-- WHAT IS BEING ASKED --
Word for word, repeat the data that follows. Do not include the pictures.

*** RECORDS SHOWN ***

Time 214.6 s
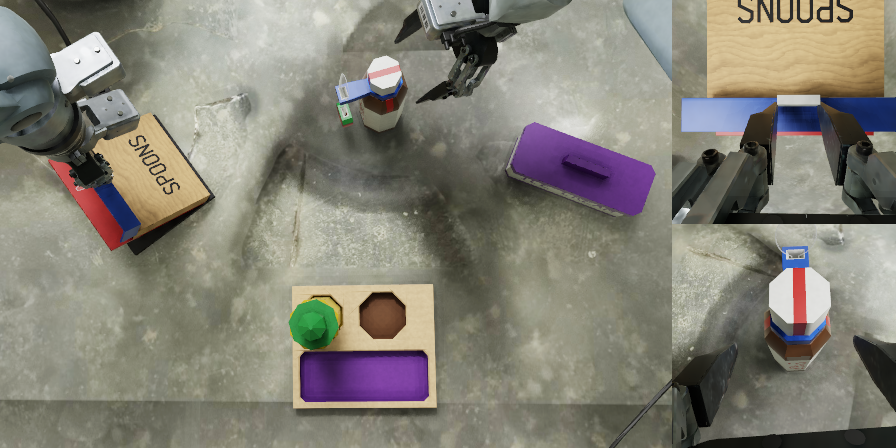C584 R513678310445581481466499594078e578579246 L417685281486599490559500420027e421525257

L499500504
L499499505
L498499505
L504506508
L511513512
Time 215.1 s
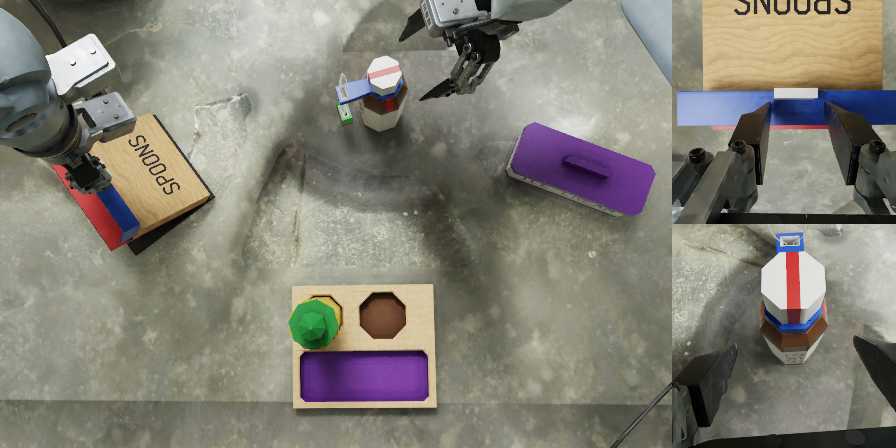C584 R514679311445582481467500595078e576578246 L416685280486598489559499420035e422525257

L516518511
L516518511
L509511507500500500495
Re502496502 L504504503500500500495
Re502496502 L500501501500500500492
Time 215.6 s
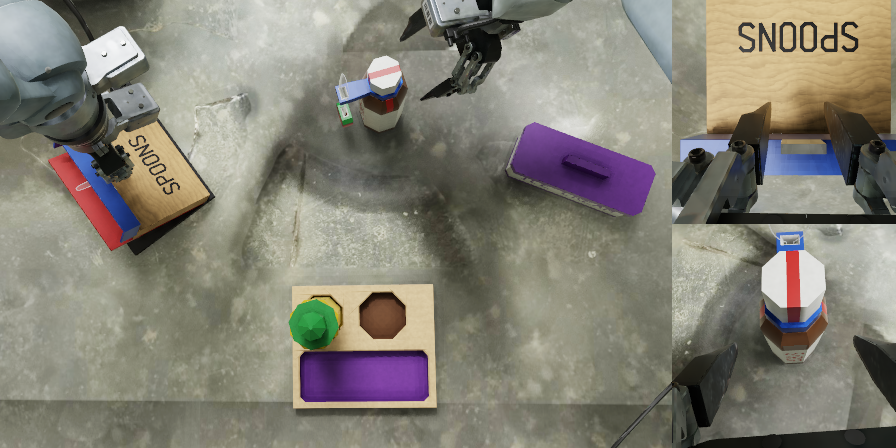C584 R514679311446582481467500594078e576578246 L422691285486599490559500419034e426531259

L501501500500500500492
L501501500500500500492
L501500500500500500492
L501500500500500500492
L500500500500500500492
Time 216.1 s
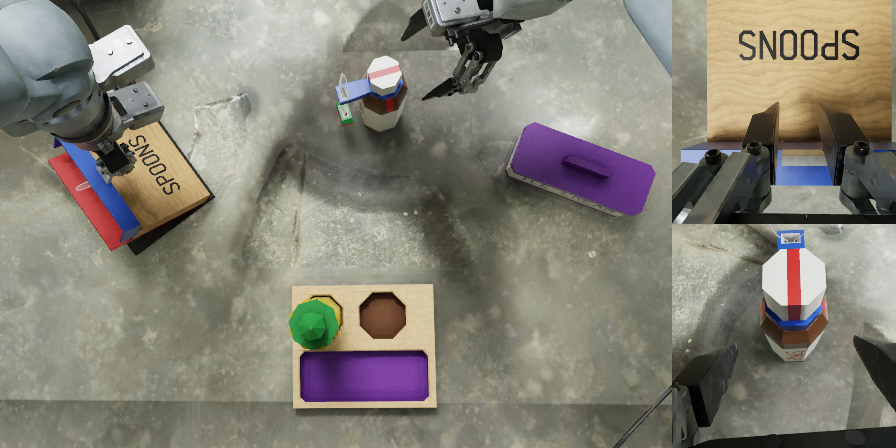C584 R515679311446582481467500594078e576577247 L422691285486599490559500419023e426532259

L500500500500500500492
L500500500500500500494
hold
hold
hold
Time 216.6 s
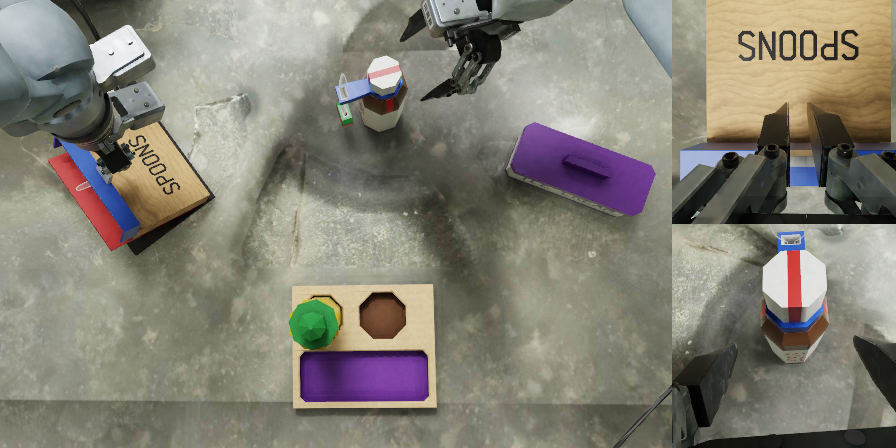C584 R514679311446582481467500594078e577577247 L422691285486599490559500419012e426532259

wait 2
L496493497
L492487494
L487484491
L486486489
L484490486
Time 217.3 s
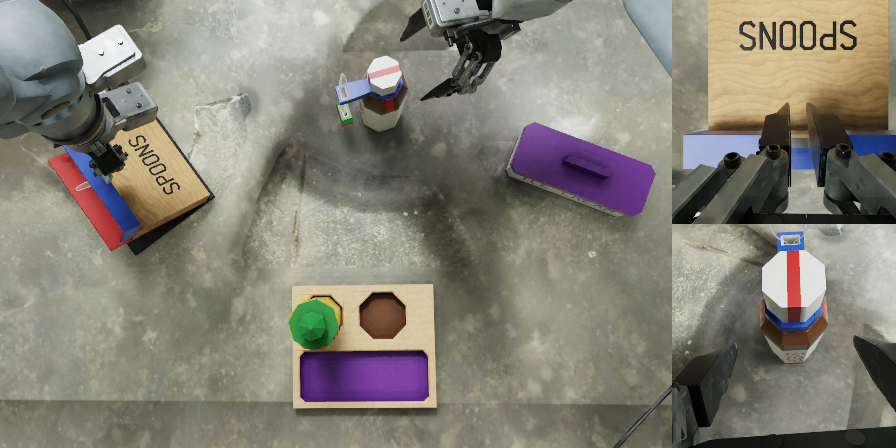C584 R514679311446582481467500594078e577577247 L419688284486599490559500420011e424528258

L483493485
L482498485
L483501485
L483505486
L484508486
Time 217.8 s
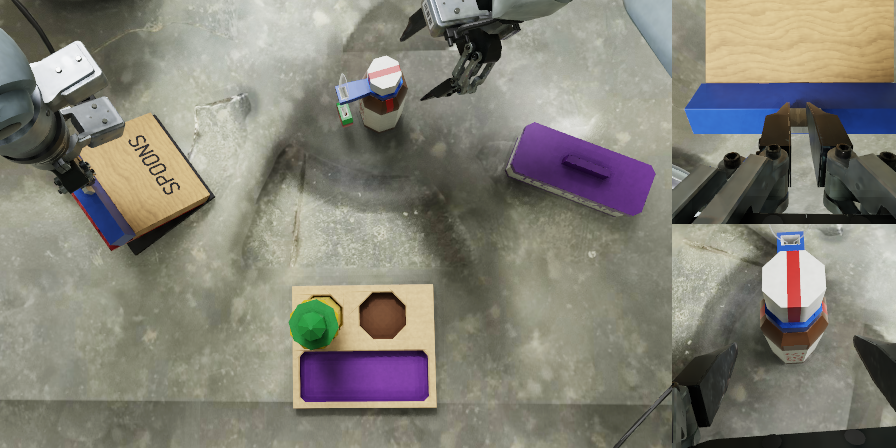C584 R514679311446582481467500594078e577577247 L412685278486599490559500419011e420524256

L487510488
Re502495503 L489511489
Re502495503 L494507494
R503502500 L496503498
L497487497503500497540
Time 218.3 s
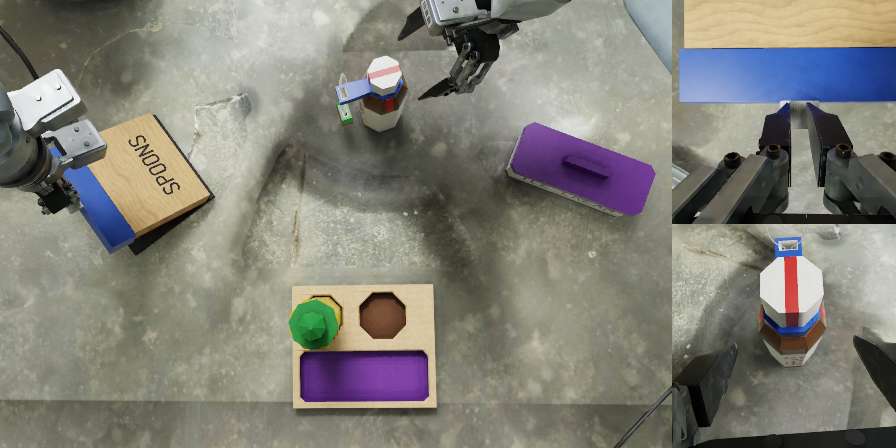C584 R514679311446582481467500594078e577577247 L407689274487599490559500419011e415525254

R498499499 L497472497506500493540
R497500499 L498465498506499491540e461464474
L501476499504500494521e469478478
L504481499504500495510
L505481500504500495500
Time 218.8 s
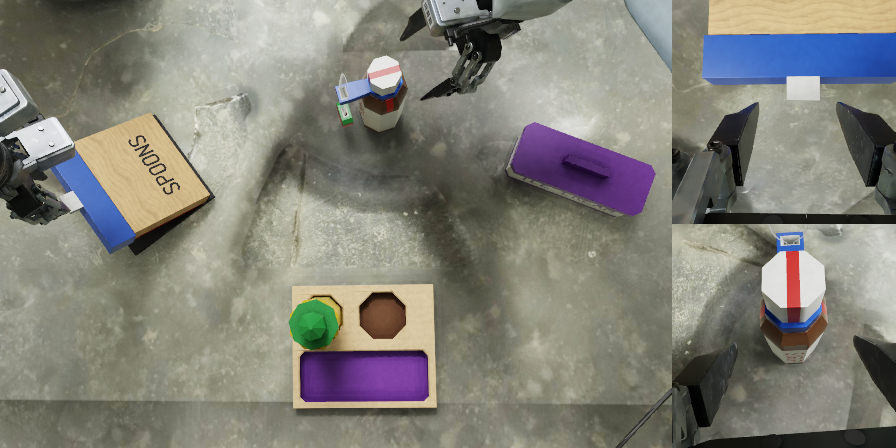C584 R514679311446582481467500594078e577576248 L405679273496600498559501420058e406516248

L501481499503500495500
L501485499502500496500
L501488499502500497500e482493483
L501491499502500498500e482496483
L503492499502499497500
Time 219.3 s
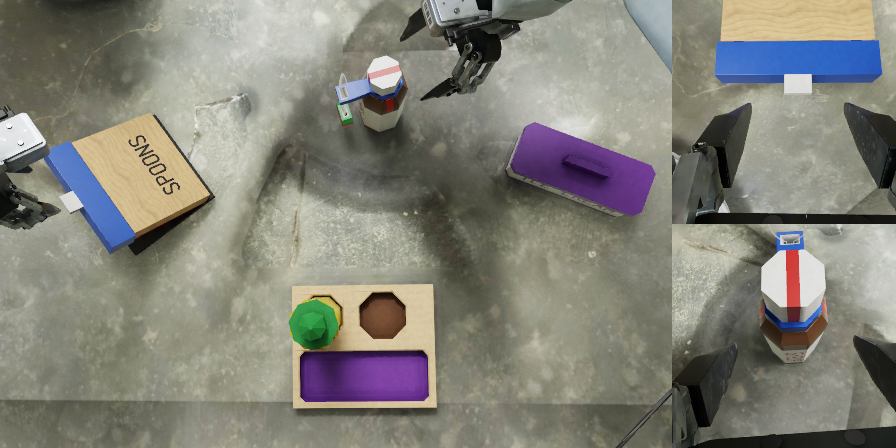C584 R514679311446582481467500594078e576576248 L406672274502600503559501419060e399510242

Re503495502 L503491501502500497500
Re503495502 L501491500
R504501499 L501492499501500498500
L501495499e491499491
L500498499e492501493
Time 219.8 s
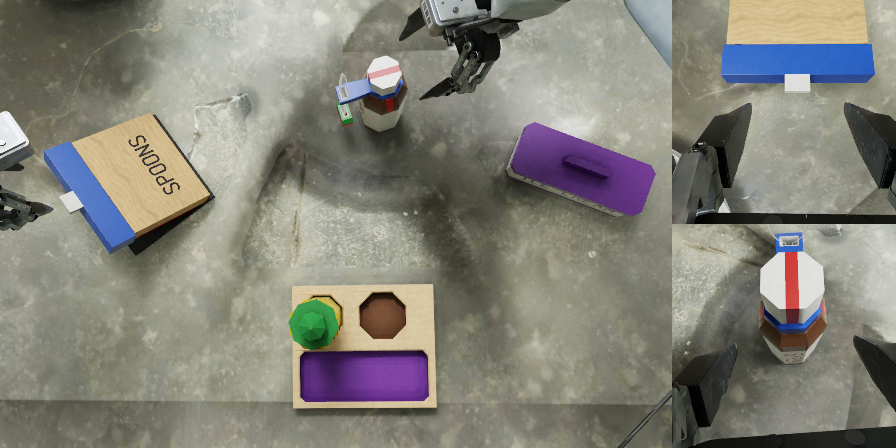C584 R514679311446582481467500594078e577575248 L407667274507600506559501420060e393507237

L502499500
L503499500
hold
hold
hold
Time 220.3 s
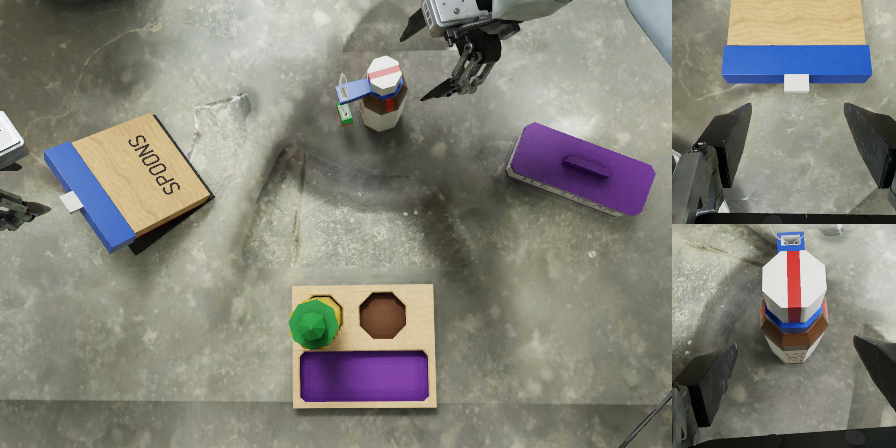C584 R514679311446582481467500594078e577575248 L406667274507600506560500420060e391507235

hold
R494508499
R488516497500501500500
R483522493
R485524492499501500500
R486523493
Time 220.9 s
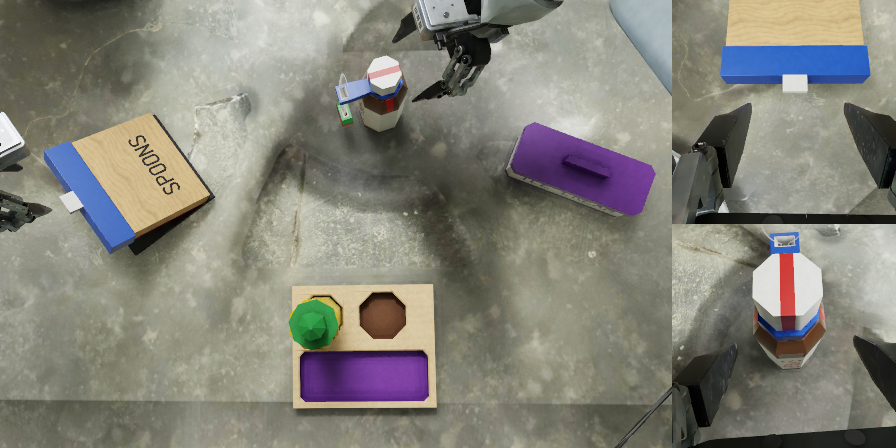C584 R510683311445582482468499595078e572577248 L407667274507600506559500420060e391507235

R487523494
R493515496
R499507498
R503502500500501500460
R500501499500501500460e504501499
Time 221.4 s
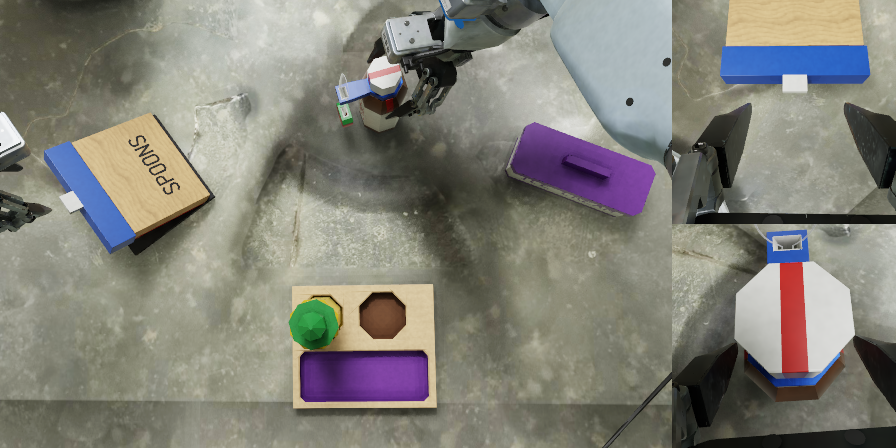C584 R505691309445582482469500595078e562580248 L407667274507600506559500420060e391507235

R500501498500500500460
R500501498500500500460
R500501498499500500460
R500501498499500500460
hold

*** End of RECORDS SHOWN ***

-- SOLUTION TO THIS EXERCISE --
Time 214.6 s
C584 R513678310445581481466499594078e578579246 L417685281486599490559500420027e421525257

L499500504
L499499505
L498499505
L504506508
L511513512
Time 215.1 s
C584 R514679311445582481467500595078e576578246 L416685280486598489559499420035e422525257

L516518511
L516518511
L509511507500500500495
Re502496502 L504504503500500500495
Re502496502 L500501501500500500492
Time 215.6 s
C584 R514679311446582481467500594078e576578246 L422691285486599490559500419034e426531259

L501501500500500500492
L501501500500500500492
L501500500500500500492
L501500500500500500492
L500500500500500500492
Time 216.1 s
C584 R515679311446582481467500594078e576577247 L422691285486599490559500419023e426532259

L500500500500500500492
L500500500500500500494
hold
hold
hold
Time 216.6 s
C584 R514679311446582481467500594078e577577247 L422691285486599490559500419012e426532259

wait 2
L496493497
L492487494
L487484491
L486486489
L484490486
Time 217.3 s
C584 R514679311446582481467500594078e577577247 L419688284486599490559500420011e424528258

L483493485
L482498485
L483501485
L483505486
L484508486
Time 217.8 s
C584 R514679311446582481467500594078e577577247 L412685278486599490559500419011e420524256

L487510488
Re502495503 L489511489
Re502495503 L494507494
R503502500 L496503498
L497487497503500497540
Time 218.3 s
C584 R514679311446582481467500594078e577577247 L407689274487599490559500419011e415525254

R498499499 L497472497506500493540
R497500499 L498465498506499491540e461464474
L501476499504500494521e469478478
L504481499504500495510
L505481500504500495500
Time 218.8 s
C584 R514679311446582481467500594078e577576248 L405679273496600498559501420058e406516248

L501481499503500495500
L501485499502500496500
L501488499502500497500e482493483
L501491499502500498500e482496483
L503492499502499497500
Time 219.3 s
C584 R514679311446582481467500594078e576576248 L406672274502600503559501419060e399510242

Re503495502 L503491501502500497500
Re503495502 L501491500
R504501499 L501492499501500498500
L501495499e491499491
L500498499e492501493
Time 219.8 s
C584 R514679311446582481467500594078e577575248 L407667274507600506559501420060e393507237

L502499500
L503499500
hold
hold
hold
Time 220.3 s
C584 R514679311446582481467500594078e577575248 L406667274507600506560500420060e391507235

hold
R494508499
R488516497500501500500
R483522493
R485524492499501500500
R486523493
Time 220.9 s
C584 R510683311445582482468499595078e572577248 L407667274507600506559500420060e391507235

R487523494
R493515496
R499507498
R503502500500501500460
R500501499500501500460e504501499
Time 221.4 s
C584 R505691309445582482469500595078e562580248 L407667274507600506559500420060e391507235

R500501498500500500460
R500501498500500500460
R500501498499500500460
R500501498499500500460
hold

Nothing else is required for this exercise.